Zu Beginn begrüßte Prof. Dr. Armin Schneider, Direktor des IBEB und Dekan des Fachbereichs Sozialwissenschaften, alle Teilnehmer*innen und gab Einblicke in persönliche Anekdoten zu Digitalem. Anika Reifenhäuser und Lara Schindler, wissenschaftliche Mitarbeiter*innen des IBEB, klärten die anwesenden Personen zum Einstieg nicht nur über die technischen Gegebenheiten des Tages, sondern auch die Hintergründe der Entstehung der Veranstaltung auf. Den inhaltlichen Einstieg gestaltete Eva Reichert-Garschhammer, Staatsinstitut für Frühpädagogik (IFP) in Bayern, mit ihrem Vortrag „Kita digital – Medienkompetenz in der Frühpädagogik stärken“. Im Anschluss daran folgten zwei Workshop-Runden, in denen erfahrene Referent*innen Inputs zu verschiedenen Themen lieferten und anschließend mit den Teilnehmer*innen hierüber in den Austausch traten. Jede „Breakout-Session“ wurde von Mitarbeiter*innen des IBEB betreut. Neben Prof. Dr. Armin Schneider, Anika Reifenhäuser und Lara Schindler übernahmen auch Ulrike Pohlmann, Geschäftsführerin des IBEB, und Dr. Andy Schieler, wissenschaftlicher Mitarbeiter des IBEB, die Betreuung. Es standen insgesamt fünf verschiedene Themen zur Auswahl:

  • „Digitale Bildung in der Kindheit – Chancen und Herausforderungen“ von Prof. i.R. Dr. Stefan Aufenanger
  • „Strukturen, mehr als Haltung“ von Hendrik Epe
  • „Digitale Kompetenzen in der Kita: zwischen Abwehr und Aufbruch“ von Prof.'in Dr. Melanie Kubandt Jaqueline Veenker (M. Ed.)
  • „Kompetent digital kommunizieren“ von Dr. Marc Urlen
  • „Gedankenexperiment: Kreative Nutzung digitaler Medien“ von Katja Batzler, Pia Lauscher und Daniel Zils
     

Alle Teilnehmer*innen konnten somit an diesem Tag an zwei verschiedenen Workshops teilnehmen. Zudem wurde eine Erhebung mittels Online-Fragebogen durchgeführt, die ein genaueres Bild hinsichtlich der Digitalisierung in der vielfältigen Kita-Landschaft zeichnen soll und demnächst veröffentlicht wird. Abschließend wurden die Ergebnisse aus den beiden Runden aller Workshops von den Referent*innen im Plenum vorgestellt.

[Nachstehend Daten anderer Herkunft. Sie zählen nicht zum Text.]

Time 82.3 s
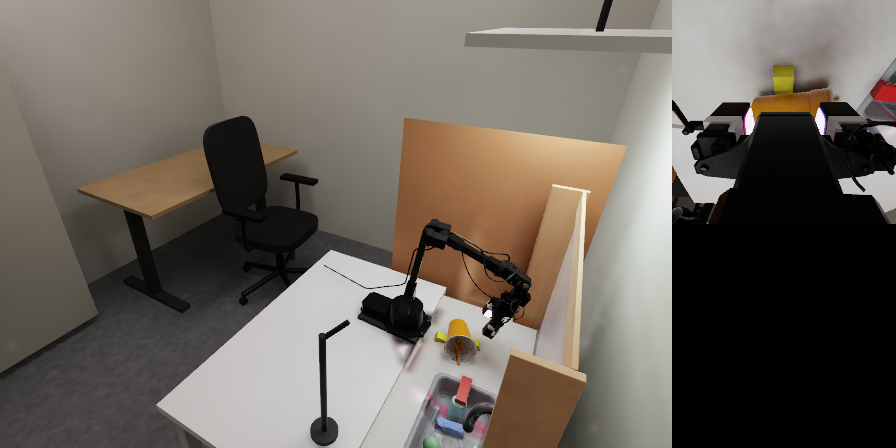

Mit dem Fachtag regte das IBEB den wichtigen Diskurs zum Thema Digitalisierung in der Kita-Landschaft an und wird diesen fortführen.

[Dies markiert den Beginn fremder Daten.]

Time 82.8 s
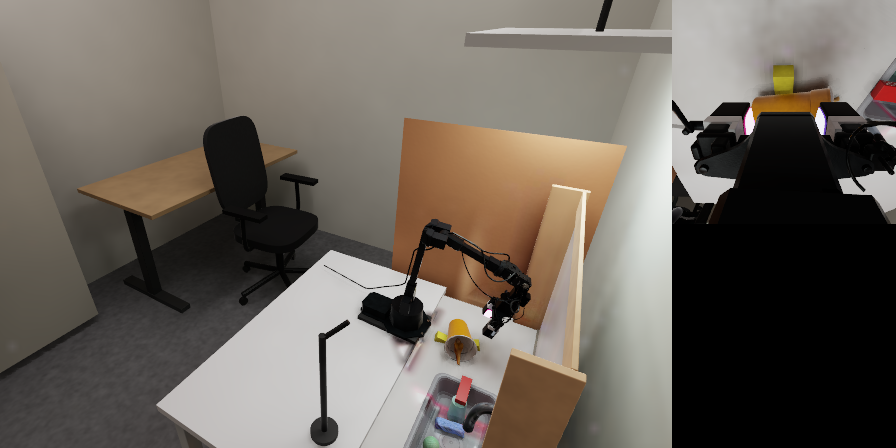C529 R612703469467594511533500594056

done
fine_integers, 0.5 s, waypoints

Wie GUT ist der BOSS?! Prof. Dr. Armin Schneider im Interview mit den #Kitahelden

  • Prof. Dr. Armin Schneider

    Quelle: HS Koblenz

„Demokratie muss Tag für Tag gelebt werden.“ Auch oder gerade der Boss ist damit gemeint, so Herr Prof. Dr. Schneider im Interview mit #Kitahelden. Darin äußert sich Herr Prof. Dr. Schneider zur Frage: „Wie gut ist der Boss?“ und gibt Einblicke zu seiner Auffassung von Leitung und Management in sozialen Organisationen. Dass der Boss oder die ‚Bossin‘ eine zentrale Funktion einnimmt, wenn es um eine gut geführte Organisation geht, bewertet er als selbstverständlich. Die Leute folgen erst, wenn Emotionen wahrzunehmen seien – in erster Linie seien das Hoffnung, Vertrauen, Mitgefühl, Stärke und schließlich auch die Fähigkeit, aus eigenen Fehlern zu lernen. Leitungskompetenz sei nicht allein durch die Wahl in die Leitungsrolle gegeben, sondern brauche Zeit und Kompetenz, um sich zu entwickeln. Das umfasse auch die Erkenntnis, dass Leitung als eine Dienstfunktion an der Organisation und nicht als Status zu begreifen sei.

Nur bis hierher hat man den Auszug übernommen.